The club only played the 1892–93 season as a senior club, in which it lost 14 of its 24 matches. It played in the qualifying rounds of the 1892–93 Scottish Cup, and was one match short of playing in the Scottish Cup proper, going down 4–1 at Motherwell in the fourth and final preliminary round, Levendale handicapped when 1–0 down by an injury to Logan. The Motherwell press was not complimentary of Levendale, claiming the club behaved "very shabbily" after the game and "took their defeat...in a most ungentlemanly manner".

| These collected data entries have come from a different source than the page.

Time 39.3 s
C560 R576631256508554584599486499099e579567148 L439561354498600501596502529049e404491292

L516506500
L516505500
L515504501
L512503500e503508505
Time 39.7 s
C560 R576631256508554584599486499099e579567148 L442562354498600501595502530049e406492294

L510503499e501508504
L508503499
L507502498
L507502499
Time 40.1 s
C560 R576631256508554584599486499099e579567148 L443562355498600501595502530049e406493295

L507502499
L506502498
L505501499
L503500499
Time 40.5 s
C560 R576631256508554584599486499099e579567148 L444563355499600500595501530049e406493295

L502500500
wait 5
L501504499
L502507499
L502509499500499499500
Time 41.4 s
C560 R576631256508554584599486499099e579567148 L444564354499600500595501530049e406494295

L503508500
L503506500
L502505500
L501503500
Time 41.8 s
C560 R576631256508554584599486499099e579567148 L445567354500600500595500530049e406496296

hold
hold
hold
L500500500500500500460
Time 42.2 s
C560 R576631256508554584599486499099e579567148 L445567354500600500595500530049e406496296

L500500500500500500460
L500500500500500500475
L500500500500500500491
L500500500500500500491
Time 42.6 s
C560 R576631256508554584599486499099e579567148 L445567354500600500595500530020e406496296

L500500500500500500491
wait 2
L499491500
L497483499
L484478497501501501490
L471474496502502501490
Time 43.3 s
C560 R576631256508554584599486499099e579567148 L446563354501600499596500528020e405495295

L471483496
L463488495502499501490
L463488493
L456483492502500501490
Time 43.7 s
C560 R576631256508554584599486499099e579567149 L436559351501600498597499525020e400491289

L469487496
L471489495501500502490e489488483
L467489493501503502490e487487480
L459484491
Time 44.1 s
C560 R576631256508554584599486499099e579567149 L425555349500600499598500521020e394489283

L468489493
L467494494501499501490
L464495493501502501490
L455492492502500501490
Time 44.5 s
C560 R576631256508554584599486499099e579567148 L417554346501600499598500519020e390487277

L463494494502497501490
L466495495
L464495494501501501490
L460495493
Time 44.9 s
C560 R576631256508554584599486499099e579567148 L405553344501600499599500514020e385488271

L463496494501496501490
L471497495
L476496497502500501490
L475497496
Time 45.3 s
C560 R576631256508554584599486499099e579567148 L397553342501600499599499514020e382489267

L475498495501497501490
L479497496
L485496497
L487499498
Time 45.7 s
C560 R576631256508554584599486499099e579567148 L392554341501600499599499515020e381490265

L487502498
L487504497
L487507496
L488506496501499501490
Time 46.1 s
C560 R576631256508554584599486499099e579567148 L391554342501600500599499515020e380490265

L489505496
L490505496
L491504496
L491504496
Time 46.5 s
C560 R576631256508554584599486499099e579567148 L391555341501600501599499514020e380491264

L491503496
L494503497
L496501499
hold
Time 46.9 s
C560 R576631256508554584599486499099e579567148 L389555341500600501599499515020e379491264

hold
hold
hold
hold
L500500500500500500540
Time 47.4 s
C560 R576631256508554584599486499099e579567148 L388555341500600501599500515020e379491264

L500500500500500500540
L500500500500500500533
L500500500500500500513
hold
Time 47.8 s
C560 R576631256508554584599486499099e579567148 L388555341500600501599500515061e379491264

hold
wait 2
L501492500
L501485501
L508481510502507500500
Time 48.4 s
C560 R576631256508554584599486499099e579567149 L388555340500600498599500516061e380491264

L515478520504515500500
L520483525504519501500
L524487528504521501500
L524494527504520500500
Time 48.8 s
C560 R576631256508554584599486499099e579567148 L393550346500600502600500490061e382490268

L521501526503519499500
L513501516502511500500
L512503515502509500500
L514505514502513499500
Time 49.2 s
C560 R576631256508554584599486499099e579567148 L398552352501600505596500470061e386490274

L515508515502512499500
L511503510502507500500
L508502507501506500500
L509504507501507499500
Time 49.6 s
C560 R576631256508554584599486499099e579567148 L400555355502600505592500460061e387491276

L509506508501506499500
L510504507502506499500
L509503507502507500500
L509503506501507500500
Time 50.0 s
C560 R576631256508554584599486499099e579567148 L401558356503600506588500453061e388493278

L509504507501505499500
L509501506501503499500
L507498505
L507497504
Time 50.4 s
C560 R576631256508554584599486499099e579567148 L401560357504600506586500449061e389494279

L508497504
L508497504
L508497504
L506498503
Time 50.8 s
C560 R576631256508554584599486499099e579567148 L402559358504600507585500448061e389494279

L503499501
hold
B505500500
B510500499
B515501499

However, the club had a remarkable run in its only Dumbartonshire Cup entry, thanks in part to Renton not entering, and the Dumbartonshire FA keeping Vale of Leven and Dumbarton exempt until the semi-finals, due to their Scottish League commitments. Three wins put Levendale into the final, played at Renton's Tontine Park, but opponent Dumbarton was too strong, with a 7–1 victory, Levendale conceding three late goals.

Levendale however could not capitalize on the fine run, with League football decimating clubs in smaller towns. It never entered the Dumbartonshire Cup again and scratched from its final entry to the Scottish Cup in 1893–94.

==Colours==

The club wore light blue shirts and white knickers.

==Ground==

The club's home ground was Institute Park.